À 36 ans, Anthony Bourbon est l’un des entrepreneurs tricolores les plus médiatisés. À la tête d’un empire en pleine expansion, il incarne en quelque sorte le rêve américain à la française, prouvant qu’il est possible de s’élever des origines les plus modestes aux sommets de la réussite.

Qui est Anthony Bourbon ?

Né à Bordeaux le 22 mai 1988, Anthony Bourbon s’installe progressivement comme une figure emblématique de l’entrepreneuriat français. Il a fondé deux entreprises à succès, en plus d’être un business angel très actif. Pourtant, tout n’a pas toujours été rose dans la vie de l’homme d’affaires, qui se décrit comme un « ancien pauvre ».

Comment était sa jeunesse ?

Anthony Bourbon ne s’en cache pas et c’est ce qui, selon ses dires, fait sa force : il a vraiment « galéré » avant d’en arriver là où il est. Très jeune, il doit faire face à une vie de famille tumultueuse. Son père est violent, sa mère souffre de dépression. Une situation qui nuit à sa relation avec cette dernière, admet-il dans l’émission Legend Business diffusée sur YouTube.

Lorsqu’il est adolescent, ses parents divorcent et il se retrouve seul avec sa mère. La situation s’envenime, et le jeune homme se retrouve à la rue. « J’aurais pu très mal finir », confie-t-il.
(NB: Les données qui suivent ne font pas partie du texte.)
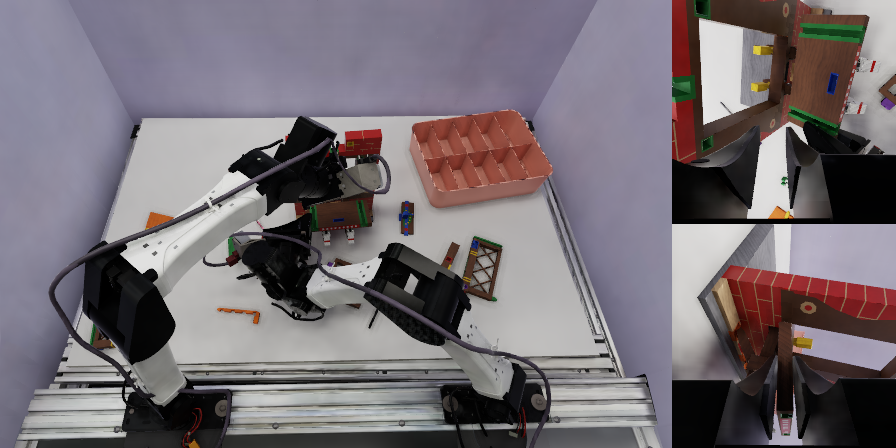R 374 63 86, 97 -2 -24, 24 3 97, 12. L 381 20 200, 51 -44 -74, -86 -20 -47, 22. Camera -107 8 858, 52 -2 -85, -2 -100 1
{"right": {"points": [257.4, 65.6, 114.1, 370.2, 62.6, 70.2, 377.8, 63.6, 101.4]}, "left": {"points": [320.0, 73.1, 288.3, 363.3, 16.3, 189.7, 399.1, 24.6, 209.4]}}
Pour s’en sortir, Anthony Bourbon multiplie les « petits business », allant du trafic de calculatrice au débridage de scooters. Il explique avoir senti le filon, ses camarades dans l’un des lycées les plus prestigieux de Bordeaux étant en demande de tels services. Plus tard, il revend des voitures allemandes, achetées outre-Rhin, et garde un pourcentage sur les transactions.
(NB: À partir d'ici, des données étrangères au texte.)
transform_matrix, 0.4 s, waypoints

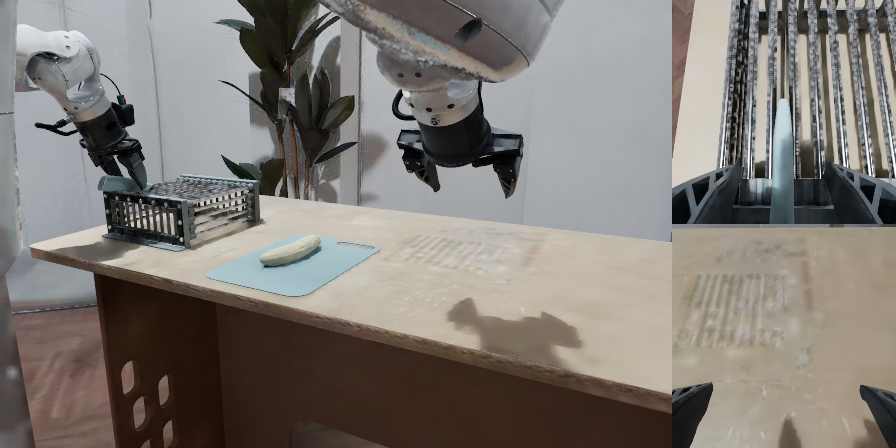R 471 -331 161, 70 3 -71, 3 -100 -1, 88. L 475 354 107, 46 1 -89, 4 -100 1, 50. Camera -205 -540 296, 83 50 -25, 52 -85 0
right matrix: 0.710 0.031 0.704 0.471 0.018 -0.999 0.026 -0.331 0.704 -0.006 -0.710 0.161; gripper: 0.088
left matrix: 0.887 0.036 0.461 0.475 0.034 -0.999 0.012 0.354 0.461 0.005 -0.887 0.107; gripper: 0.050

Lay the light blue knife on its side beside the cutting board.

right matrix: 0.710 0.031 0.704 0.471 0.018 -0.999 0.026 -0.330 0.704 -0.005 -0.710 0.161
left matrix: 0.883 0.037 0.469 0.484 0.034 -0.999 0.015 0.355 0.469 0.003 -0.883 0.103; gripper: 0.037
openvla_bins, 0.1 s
Portant ses débuts mouvementés comme étendard, l’entrepreneur se définit comme un fervent défenseur de la méritocratie, qu’il estime quasi inexistante en France. Son objectif : bousculer l’ordre établi.

Quelles études a-t-il effectuées ?

Bac scientifique en poche, Anthony entame des études de droit à Bordeaux. En parallèle, il se lance dans les clubs deals dans l’immobilier aux côtés de certains amis plus fortunés, sur de petits biens en banlieue bordelaise pour commencer. Ce type d’accord s’établit entre plusieurs associés, permettant d’acquérir un actif de grande valeur qu’un investisseur seul aurait du mal à financer ou à gérer.
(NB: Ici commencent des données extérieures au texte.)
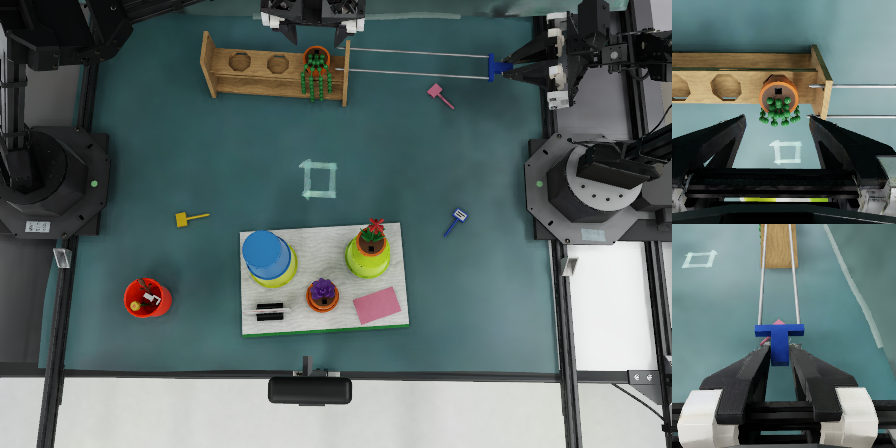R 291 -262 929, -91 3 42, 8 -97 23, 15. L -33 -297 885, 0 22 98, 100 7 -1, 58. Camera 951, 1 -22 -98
C’est sa première vraie aventure dans l’entreprenariat, qui lui permet de gagner des sommes plus conséquentes. Ayant le goût du risque, le jeune entrepreneur ose. Il lui arrive de tout perdre, mais il poursuit sur sa lancée en même temps que ses études. Une fois sa licence en Droit Privé acquise, il se rend à Paris pour effectuer un master en Science de l’Immobilier.

Quelles sont ses entreprises ?

Fort de ses premières expériences entreprenariales, Anthony Bourbon fonde sa première société à 27 ans. Feed voit le jour en 2016. Son modèle s’inspire directement du quotidien du jeune businessman : il n’apprécie pas cuisiner, et n’a pas vraiment le temps pour. La jeune pousse propose des repas à boire et rapides à préparer.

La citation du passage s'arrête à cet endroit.